SPORTSCIENCE · sportsci.org

News & Comment / In Brief

Reviewers: Alan M Batterham, Department of Sport and Exercise Science, University of Bath, Bath BA2 7AY, UK; Caroline Burge, School of Medicine, University of Queensland, Brisbane 4006, Australia;   Keith Davids, Department of Exercise and Sport Science, Manchester Metropolitan University, Alsager, Cheshire ST7 2HL, UK;  John A Hawley, Division of Exercise Sciences, RMIT University, Victoria 3083, Australia.

 

·    Clinical vs Statistical Significance. Likelihoods of clinical or practical benefit and harm are superior to the p value that defines statistical significance. Reviewer's comment

·    Qualitative vs Quantitative Research Designs. What's happened here vs what's happening generally. Reviewer's comment

·    A Ban on Caffeine? Coffee, tea, Coke, and chocolate are off the athlete's menu in this unrealistic proposal.

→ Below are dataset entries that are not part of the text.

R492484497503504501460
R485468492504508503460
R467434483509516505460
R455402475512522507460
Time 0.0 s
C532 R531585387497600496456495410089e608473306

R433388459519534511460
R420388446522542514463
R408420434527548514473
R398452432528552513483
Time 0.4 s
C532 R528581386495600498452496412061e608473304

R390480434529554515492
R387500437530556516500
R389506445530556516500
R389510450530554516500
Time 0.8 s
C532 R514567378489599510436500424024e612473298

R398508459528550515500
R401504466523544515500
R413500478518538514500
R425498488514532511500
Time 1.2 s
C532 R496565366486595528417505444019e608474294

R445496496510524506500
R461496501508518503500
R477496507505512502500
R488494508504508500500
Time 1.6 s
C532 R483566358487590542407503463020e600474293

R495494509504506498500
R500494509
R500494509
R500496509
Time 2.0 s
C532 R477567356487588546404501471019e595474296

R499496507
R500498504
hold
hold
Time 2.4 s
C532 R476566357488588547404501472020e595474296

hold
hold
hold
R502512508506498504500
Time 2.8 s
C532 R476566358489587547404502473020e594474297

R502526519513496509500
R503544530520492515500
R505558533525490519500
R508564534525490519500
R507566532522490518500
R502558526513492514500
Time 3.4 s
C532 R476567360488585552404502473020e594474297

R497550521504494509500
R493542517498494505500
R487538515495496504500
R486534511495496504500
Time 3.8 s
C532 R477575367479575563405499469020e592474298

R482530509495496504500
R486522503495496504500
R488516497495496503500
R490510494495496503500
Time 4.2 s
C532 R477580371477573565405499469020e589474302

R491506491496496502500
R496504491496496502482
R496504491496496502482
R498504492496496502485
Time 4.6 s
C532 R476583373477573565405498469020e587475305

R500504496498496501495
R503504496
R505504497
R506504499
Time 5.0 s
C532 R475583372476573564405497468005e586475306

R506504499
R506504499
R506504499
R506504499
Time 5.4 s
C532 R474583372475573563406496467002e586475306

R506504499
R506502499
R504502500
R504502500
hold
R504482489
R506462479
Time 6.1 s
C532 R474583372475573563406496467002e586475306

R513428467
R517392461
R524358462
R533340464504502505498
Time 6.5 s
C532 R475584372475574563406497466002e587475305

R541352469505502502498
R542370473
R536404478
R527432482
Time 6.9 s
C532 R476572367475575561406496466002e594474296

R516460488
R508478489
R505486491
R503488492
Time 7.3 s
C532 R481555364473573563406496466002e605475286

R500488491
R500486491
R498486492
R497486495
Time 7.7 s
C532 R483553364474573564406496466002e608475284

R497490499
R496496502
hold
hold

·    Editorial: Anti-Spamming Strategies.  Guard your email address to reduce junk messages.

Reprint pdf · Reprint doc

 

Clinical vs Statistical Significance
Will G Hopkins, Physiology and Physical Education, University of Otago, Dunedin 9001, New Zealand. Email. Sportscience 5(3), sportsci.org/jour/0103/inbrief.htm#clinical, 2001 (630 words)

You have spent many months and many thousands of dollars studying an effect.  You have analyzed the data in a new manner that takes into account clinical or practical significance.  Here is the outcome of the analysis for the average person in the population you studied:  an 80% chance the effect is clinically beneficial, a 15% chance that it has only a clinically trivial effect, and a 5% chance that it is clinically harmful. Should you publish the study?  I think so.  The effect has a good chance of helping people.  Indeed, it has 16 times more chance of helping than of harming.  If you think that the 80% chance of helping is too low or that the 5% risk of harming is too high (it will depend on the nature of the help and harm), you could get more data before you publish.  But if there's no more money or time for the project, publish what you've got.  Other researchers can do more work and meta-analyze all the data to increase the disparity between the likelihoods of help and harm. 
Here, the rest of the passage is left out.